The error, which stemmed partially from a large customer switching from paying once a year to every six months — affected billings, an important figure for cloud software companies.

Billings combines revenue (money collected for services delivered during the quarter) with deferred revenue (money that’s known to be coming in for services that haven’t been delivered yet). Analysts had expected billings of about $375 million for the current quarter, and north of $1.6 billion based on prior guidance from ServiceNow. The error that affected the outlook wasn’t caught until Dec. 15.

In the immortal words of Homer Simpson: “Doh!”

ServiceNow’s market valuation fell by more than $3 billion. Shareholder jitters extended to the other two cloud software flag-bearers, Salesforce and Workday, which fell 2 percent and 4 percent respectively.

Analysts who cover ServiceNow were quick to counsel against hasty judgements.

“Back up the truck” and buy more was the advice of Canaccord analyst Richard Davis.
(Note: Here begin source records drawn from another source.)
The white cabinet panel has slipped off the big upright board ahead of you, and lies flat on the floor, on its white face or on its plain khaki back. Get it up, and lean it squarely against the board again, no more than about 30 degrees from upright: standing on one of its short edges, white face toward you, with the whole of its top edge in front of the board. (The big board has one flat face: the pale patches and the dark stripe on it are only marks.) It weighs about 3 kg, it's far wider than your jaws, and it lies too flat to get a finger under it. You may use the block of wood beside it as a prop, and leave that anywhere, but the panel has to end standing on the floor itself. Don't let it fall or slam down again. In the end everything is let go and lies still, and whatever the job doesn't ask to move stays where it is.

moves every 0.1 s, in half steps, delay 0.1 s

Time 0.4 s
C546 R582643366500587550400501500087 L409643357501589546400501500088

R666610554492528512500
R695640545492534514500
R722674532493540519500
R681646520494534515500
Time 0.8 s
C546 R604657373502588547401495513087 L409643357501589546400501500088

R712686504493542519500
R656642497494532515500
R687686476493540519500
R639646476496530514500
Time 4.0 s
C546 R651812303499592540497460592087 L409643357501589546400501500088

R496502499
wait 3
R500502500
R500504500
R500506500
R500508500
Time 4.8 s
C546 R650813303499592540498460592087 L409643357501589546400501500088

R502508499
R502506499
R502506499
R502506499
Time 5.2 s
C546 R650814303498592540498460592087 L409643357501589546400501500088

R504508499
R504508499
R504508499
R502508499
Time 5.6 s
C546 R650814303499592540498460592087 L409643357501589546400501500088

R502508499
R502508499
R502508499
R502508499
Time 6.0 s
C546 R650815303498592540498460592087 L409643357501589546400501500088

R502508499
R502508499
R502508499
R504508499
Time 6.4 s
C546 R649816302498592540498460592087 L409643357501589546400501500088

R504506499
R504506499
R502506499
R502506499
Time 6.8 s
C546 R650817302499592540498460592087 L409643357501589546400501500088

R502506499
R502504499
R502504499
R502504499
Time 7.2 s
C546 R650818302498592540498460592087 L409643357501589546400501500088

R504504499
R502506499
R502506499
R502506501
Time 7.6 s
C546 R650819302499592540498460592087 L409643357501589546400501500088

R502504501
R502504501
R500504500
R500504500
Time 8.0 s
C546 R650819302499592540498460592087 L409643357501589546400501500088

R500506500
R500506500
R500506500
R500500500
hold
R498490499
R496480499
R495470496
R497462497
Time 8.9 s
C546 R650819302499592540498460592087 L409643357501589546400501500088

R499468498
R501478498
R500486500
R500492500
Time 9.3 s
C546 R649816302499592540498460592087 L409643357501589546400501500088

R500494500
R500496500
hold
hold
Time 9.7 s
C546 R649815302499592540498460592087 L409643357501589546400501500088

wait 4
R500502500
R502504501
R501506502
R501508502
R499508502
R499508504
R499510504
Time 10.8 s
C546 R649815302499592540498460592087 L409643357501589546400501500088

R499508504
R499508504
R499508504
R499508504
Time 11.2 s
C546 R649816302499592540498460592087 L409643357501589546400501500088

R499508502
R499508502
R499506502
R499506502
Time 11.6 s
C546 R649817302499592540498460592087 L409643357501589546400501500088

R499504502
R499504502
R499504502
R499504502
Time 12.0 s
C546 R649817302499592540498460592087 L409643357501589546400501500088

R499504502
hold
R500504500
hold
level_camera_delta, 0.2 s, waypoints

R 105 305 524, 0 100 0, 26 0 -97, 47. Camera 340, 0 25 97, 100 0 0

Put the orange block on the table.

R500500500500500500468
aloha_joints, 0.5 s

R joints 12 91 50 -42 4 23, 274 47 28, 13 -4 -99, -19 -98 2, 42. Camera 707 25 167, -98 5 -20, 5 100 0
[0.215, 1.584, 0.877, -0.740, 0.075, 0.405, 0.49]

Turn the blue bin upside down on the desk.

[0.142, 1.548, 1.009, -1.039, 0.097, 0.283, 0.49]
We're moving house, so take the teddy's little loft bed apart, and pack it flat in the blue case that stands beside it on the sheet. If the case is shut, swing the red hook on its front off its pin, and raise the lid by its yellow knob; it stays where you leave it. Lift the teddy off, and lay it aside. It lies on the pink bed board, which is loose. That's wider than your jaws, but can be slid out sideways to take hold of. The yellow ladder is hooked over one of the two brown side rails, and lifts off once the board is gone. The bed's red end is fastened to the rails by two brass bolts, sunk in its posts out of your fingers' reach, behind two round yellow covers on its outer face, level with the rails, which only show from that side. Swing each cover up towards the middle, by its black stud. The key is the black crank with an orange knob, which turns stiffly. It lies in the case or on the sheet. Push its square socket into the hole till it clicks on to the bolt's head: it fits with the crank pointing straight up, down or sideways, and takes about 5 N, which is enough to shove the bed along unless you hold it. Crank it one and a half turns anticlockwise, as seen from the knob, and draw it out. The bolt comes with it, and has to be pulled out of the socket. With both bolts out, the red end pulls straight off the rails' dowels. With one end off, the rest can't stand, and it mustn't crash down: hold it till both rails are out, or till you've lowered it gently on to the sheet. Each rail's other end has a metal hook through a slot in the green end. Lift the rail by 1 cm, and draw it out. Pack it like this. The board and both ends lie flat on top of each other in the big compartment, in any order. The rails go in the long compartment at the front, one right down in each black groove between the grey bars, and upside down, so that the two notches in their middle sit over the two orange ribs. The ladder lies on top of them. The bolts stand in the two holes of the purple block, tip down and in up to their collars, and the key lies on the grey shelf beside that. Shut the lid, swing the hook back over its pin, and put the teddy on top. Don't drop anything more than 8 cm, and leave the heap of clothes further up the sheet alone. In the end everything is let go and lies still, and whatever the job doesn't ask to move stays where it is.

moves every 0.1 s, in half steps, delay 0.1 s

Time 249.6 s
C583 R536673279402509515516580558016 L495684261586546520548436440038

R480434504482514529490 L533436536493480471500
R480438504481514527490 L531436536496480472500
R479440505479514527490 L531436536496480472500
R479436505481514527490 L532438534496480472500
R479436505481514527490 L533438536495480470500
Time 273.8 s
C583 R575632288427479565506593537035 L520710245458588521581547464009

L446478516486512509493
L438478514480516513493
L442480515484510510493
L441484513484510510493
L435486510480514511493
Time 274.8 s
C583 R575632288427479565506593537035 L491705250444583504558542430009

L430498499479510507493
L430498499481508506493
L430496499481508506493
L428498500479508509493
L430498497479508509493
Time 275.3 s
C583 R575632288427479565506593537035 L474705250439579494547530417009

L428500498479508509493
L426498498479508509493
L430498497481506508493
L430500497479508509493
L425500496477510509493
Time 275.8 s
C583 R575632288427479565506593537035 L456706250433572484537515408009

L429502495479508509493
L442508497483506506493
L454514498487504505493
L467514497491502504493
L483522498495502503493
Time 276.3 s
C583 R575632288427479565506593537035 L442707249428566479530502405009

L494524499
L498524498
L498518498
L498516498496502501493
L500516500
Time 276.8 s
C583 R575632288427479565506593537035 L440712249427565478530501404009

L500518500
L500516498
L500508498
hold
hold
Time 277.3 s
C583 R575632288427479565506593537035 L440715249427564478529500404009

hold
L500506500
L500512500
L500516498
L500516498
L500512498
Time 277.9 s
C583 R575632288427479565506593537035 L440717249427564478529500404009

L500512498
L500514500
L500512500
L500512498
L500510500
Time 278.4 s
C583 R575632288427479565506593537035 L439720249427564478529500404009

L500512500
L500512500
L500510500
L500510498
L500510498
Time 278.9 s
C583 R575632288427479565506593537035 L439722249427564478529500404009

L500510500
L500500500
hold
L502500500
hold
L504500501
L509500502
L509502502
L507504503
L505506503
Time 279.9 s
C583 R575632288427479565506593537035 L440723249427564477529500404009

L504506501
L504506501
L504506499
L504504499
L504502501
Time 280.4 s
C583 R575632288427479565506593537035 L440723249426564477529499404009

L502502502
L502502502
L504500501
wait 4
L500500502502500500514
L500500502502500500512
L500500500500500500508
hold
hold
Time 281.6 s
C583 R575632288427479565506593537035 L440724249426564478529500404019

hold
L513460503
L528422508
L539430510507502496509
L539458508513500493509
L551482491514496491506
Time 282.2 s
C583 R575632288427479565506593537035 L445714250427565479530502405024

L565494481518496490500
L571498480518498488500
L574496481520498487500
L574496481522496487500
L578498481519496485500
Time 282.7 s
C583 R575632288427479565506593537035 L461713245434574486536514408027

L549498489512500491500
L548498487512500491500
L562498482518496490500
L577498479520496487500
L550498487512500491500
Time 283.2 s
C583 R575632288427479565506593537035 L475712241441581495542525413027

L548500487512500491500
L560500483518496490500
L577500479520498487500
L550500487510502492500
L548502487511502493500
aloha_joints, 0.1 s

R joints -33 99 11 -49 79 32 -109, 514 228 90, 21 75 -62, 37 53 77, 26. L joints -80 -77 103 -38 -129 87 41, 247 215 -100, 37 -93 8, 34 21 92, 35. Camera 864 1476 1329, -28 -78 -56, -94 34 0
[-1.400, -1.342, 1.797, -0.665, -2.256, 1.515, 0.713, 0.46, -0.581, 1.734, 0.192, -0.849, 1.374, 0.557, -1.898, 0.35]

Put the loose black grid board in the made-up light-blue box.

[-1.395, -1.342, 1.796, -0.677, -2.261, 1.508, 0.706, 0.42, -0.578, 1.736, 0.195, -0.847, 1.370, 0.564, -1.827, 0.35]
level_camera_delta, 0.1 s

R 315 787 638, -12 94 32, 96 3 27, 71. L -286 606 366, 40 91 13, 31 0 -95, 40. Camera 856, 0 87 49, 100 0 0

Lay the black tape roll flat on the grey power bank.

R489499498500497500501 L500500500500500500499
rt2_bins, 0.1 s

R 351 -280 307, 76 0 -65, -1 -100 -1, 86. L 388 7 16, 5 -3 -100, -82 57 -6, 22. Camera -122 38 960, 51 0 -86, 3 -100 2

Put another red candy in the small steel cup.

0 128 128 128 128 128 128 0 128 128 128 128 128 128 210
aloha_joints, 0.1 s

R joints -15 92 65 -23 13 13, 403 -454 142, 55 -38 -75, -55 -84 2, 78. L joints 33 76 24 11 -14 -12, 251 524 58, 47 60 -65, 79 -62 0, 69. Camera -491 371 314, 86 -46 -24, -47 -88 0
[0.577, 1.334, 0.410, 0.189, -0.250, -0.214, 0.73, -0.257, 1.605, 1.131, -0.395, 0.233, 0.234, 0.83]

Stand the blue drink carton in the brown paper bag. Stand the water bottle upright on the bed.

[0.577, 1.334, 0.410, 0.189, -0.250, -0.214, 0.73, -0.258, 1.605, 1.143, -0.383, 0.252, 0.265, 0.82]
“While at first blush the quarter/guide looked bad, after walking through a forecasting error … the story doesn’t change materially,” wrote Matthew Hedberg of RBC Capital Markets.

ServiceNow offers cloud-based software and services that help other companies automate their corporate IT environment. The company didn’t comment on the error in addition to what was discussed on the conference call.

Despite the forecasting snafu, CEO Frank Slootman said its pipeline of future business looks promising.

“We really have quite strong visibility in how the business plays out from one quarter to the next,” he said on the conference call. “It’s a nice thing about the SaaS business where you have also big backlogs and deferred [revenue] that it’s really rock solid that way. We really don’t depend on one quarter or another being an outlier either to the positive or the negative.”